There’s an unspoken assumption that sensitivity is unchanged by prevalence, but there are lots of counter examples of this. What is probably happening is that sensitivity is not affected directly by prevalence, but rather by differences in the populations. For example, a low prevalence population may include more patients with milder disease and the high prevalence population may include more patients with serious disease. Since serious disease is easier to diagnose, the sensitivity is better in a high prevalence population.

Now this is all speculative, of course, because we can’t take a child and randomly assign them to either a high prevalence group or a low prevalence group. So we take low birthweight kids (1500 to 2500 grams) and assess the performance of a diagnostic test for a common condition in preemies like Bronchopulmonary Dysplasia (BPD).
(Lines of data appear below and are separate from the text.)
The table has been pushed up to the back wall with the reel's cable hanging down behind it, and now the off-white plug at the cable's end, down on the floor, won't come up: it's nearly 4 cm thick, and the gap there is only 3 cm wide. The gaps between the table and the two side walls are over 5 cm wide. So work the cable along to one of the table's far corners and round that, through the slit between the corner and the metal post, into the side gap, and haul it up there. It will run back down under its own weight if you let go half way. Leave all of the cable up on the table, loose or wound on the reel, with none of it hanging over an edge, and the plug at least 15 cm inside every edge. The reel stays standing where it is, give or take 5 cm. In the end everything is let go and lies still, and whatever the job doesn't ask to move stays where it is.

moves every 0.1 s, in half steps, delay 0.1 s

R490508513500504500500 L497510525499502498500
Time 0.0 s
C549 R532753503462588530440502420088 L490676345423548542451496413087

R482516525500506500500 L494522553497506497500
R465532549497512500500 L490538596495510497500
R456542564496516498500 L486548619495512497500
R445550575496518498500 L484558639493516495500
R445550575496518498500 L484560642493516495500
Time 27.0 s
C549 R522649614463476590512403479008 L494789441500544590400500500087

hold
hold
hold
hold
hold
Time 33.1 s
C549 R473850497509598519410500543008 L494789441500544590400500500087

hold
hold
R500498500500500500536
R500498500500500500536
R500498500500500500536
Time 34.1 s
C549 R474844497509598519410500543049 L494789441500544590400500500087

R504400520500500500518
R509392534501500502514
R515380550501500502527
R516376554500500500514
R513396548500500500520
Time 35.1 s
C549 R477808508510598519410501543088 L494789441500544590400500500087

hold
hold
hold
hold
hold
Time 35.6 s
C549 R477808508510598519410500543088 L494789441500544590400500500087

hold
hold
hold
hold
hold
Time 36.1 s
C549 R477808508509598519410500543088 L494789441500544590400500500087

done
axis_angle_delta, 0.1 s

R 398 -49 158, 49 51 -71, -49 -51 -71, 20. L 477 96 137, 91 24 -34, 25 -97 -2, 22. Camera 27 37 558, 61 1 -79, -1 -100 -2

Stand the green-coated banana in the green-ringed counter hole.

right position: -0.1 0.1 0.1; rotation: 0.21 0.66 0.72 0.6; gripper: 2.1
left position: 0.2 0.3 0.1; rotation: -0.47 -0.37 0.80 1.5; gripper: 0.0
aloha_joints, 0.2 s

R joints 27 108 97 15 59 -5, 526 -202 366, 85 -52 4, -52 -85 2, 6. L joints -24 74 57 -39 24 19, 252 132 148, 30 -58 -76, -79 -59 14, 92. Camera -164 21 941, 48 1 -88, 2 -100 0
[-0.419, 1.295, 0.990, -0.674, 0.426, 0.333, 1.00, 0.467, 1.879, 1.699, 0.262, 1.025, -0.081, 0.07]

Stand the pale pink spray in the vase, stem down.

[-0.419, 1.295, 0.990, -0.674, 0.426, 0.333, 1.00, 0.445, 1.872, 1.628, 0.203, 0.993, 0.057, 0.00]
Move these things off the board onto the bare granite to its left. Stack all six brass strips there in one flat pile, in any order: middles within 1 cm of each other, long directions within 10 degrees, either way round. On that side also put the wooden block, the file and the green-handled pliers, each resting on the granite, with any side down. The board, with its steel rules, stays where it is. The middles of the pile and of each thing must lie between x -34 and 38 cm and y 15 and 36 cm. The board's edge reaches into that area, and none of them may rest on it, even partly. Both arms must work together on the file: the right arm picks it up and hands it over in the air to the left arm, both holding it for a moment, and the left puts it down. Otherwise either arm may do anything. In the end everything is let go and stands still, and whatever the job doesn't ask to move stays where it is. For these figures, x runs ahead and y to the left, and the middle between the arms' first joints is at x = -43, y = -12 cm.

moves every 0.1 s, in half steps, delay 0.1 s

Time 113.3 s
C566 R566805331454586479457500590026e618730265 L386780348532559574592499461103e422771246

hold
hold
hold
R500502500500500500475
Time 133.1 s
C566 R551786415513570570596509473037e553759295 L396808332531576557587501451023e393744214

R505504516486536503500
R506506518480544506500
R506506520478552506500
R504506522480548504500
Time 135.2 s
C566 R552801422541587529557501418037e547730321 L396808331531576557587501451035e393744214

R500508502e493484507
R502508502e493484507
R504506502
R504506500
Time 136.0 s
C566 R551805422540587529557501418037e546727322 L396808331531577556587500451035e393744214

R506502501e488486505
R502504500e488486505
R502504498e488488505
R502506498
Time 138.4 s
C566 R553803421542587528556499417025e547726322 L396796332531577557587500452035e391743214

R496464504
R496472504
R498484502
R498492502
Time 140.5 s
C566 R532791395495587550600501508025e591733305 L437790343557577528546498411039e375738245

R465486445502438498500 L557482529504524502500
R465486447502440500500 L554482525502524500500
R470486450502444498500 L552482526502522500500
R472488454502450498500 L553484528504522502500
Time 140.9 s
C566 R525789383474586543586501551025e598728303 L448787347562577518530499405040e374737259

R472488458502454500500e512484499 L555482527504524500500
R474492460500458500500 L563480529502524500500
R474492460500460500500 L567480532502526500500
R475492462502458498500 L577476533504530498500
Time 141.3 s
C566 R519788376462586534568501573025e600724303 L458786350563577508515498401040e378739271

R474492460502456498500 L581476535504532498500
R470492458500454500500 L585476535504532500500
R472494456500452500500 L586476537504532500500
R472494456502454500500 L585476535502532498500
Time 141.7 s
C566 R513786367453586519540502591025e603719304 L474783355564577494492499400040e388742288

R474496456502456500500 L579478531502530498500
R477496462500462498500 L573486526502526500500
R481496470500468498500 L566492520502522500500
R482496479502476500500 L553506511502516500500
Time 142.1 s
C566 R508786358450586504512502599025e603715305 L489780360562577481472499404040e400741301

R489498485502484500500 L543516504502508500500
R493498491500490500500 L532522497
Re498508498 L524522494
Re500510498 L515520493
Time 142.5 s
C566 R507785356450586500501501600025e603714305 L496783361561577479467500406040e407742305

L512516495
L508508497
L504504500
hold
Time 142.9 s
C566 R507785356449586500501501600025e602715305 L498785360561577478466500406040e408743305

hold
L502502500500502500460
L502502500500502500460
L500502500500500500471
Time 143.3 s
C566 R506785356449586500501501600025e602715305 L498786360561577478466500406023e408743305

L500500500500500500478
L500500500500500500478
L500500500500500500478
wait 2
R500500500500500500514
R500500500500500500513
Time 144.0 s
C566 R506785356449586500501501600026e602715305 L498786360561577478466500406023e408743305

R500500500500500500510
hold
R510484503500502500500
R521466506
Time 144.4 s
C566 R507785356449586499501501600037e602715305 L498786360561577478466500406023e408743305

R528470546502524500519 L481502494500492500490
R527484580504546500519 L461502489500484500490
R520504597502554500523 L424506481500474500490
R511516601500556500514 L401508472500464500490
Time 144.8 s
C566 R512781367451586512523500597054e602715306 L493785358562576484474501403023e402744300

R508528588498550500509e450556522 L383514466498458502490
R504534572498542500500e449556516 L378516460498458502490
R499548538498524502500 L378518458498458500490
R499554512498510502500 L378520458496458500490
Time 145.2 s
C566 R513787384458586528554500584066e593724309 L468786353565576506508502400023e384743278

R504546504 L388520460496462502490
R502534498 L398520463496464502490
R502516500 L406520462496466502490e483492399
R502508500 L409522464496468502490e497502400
Then take very low birthweight kids (under 1500 grams) and assess the performance of a diagnostic test for BPD. If the test performs better in the very low birthweight kids, is it because this group has a higher prevalence, because BPD is more overt and easier to diagnose in this group, or because of an unmeasured factor that is present in very low birthweight kids that makes the test perform well?

We can’t disentangle these alternate explanations because we can’t randomize patients into birthweight categories. That gets at my sarcastic comment earlier. Because we can’t experimentally manipulate prevalence, anything that I and others say is driven more by opinion than by fact.

For what it’s worth, if sensitivity is affected by prevalence, it is certainly affected to a much lower degree than positive predictive value.